= Michael G. Davis =

Davis's prison mugshot

Michael G. Davis (b. May 31, 1959) was an American meteorologist in Columbus, Ohio, working for WBNS-TV for more than 30 years. An Emmy Awards and AP Award winner, in 2019 he was arrested and eventually convicted of having in his possession 15,912 images of child pornography.

== Career and conviction ==
Davis was educated at the University of Minnesota, obtaining a degree in journalism. He then studied meteorology at the Ohio State University. Prior to joining WBNS, he worked for stations in Las Vegas, Idaho, and Minnesota.

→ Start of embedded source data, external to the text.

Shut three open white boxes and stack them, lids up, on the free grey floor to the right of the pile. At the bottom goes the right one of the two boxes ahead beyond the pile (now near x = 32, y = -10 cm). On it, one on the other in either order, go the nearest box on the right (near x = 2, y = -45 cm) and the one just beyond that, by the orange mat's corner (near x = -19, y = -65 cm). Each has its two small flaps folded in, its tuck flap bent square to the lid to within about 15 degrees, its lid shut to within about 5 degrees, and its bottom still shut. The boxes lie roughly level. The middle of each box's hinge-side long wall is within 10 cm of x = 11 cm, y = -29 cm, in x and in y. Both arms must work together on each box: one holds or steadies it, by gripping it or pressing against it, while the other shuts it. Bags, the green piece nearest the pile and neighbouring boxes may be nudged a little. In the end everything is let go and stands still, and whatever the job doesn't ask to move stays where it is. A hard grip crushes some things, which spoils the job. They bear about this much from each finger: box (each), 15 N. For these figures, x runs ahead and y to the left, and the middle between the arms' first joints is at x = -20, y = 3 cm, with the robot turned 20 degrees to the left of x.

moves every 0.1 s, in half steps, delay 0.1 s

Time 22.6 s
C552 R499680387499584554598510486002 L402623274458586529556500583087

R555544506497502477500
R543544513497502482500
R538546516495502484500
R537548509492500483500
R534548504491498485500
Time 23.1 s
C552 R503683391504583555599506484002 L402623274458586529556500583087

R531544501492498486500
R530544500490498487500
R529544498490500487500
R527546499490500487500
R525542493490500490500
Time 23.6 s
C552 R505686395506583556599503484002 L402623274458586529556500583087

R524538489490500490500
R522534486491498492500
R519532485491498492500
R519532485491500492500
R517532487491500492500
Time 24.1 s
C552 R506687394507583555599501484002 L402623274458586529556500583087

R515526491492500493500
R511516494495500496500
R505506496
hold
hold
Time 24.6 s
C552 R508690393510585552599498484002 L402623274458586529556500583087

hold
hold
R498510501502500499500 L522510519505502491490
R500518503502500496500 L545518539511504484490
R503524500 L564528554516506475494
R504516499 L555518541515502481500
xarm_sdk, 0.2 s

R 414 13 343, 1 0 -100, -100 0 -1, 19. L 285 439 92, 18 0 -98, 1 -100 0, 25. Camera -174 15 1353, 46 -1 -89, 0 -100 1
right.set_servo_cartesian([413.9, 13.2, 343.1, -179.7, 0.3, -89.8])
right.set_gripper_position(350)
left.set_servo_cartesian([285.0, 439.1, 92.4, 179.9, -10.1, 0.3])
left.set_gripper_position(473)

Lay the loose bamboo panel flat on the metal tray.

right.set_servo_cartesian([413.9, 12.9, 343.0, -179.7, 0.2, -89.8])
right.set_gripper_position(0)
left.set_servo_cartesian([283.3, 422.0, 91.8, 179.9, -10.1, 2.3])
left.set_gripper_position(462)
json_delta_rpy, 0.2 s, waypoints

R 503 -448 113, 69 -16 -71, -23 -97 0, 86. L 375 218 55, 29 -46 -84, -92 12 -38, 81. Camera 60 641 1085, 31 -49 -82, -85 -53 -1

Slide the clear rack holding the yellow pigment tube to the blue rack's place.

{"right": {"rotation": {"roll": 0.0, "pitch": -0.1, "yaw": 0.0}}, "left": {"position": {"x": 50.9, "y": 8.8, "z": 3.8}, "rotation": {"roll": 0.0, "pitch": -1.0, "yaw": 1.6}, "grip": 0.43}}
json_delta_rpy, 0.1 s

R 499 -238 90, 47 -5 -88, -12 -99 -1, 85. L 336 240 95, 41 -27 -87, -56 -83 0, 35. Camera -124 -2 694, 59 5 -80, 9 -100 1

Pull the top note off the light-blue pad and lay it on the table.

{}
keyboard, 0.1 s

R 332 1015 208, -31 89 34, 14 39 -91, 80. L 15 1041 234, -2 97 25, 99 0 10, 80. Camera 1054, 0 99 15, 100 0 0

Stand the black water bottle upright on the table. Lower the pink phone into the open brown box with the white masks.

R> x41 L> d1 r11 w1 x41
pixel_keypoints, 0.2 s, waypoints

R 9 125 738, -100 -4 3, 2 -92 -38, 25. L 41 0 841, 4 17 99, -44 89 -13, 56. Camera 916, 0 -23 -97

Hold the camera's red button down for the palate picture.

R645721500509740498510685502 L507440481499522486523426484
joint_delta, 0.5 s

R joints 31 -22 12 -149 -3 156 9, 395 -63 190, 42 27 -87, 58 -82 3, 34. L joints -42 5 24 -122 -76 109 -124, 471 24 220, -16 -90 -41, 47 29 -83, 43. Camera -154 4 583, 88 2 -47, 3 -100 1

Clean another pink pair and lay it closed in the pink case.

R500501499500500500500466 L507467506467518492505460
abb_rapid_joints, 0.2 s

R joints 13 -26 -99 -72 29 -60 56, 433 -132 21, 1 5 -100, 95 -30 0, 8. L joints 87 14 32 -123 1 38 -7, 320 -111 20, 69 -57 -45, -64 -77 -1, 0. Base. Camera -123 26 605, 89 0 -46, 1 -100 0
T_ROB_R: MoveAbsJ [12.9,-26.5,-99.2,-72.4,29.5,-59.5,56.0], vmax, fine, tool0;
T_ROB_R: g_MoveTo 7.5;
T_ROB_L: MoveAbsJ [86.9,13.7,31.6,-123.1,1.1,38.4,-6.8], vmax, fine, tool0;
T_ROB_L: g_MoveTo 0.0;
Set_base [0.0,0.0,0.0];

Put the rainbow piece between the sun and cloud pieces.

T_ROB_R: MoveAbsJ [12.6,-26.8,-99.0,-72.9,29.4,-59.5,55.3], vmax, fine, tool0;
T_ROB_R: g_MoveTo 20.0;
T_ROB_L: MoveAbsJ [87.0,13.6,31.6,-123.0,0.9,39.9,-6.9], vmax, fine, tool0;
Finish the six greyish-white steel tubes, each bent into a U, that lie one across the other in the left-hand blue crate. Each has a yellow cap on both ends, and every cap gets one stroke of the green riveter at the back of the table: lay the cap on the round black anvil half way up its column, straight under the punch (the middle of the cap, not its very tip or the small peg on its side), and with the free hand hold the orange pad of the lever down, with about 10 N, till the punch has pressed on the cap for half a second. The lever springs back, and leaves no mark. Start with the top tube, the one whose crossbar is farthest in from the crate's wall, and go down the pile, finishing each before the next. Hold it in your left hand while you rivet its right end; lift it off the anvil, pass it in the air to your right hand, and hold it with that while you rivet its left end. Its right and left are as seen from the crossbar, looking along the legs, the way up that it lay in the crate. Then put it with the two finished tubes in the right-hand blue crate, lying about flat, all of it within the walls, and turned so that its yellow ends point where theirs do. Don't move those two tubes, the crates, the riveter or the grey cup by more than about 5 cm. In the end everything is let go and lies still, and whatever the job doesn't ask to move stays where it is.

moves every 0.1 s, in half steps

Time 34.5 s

Coming back to Ohio, he resided in Upper Arlington, a suburb of Columbus, and was married with three children. While at WBNS, he wrote the book "The ABCs of Ohio Weather", and supported numerous charitable organizations. He visited locals schools to teach the students about weather. At the Franklin Park Conservatory, he curated the exhibit "Mike Davis Weather Adventure", and at COSI the "The Ocean Above, Our Global Weather" exhibit. He had a passion for family and wine.

In addition to WBNS, he provided his services to WSNY radio.

In 2019, the National Center for Missing & Exploited Children received information about child pornography traced to a Central Ohio email address. The images involved young girls engaged in sex acts with adults. After interviewing Davis on September 5, the Franklin County Sheriff's Department accepted his admission of possession, and subsequently obtained a search warrant for his laptops at WBNS. WBNS would fire him, and he would eventually be convicted and sentenced to 4 years in prison after pleading guilty to avoid a maximum sentence of 29.5 years.

He would serve his time at Grafton Correctional Institution, considered the best prison in the Ohio system. There he would continue writing books. In a 2021 court filing for early judicial release, his lawyer Adam Nemann stated he was seeing a psychologist, taking medications, attending AA meetings, and participated in anxiety and Cage My Rage therapy groups, while working as a porter. His lawyer stated that Davis' fall from grace was worse than a prison sentence and that the conviction ruined his career.

Davis was released in 2024, first residing at an Extended Stay America in Columbus, and eventually an apartment complex in the Tri-Village neighborhood of Columbus. He will be registered as a tier-2 sex offender for 25 years.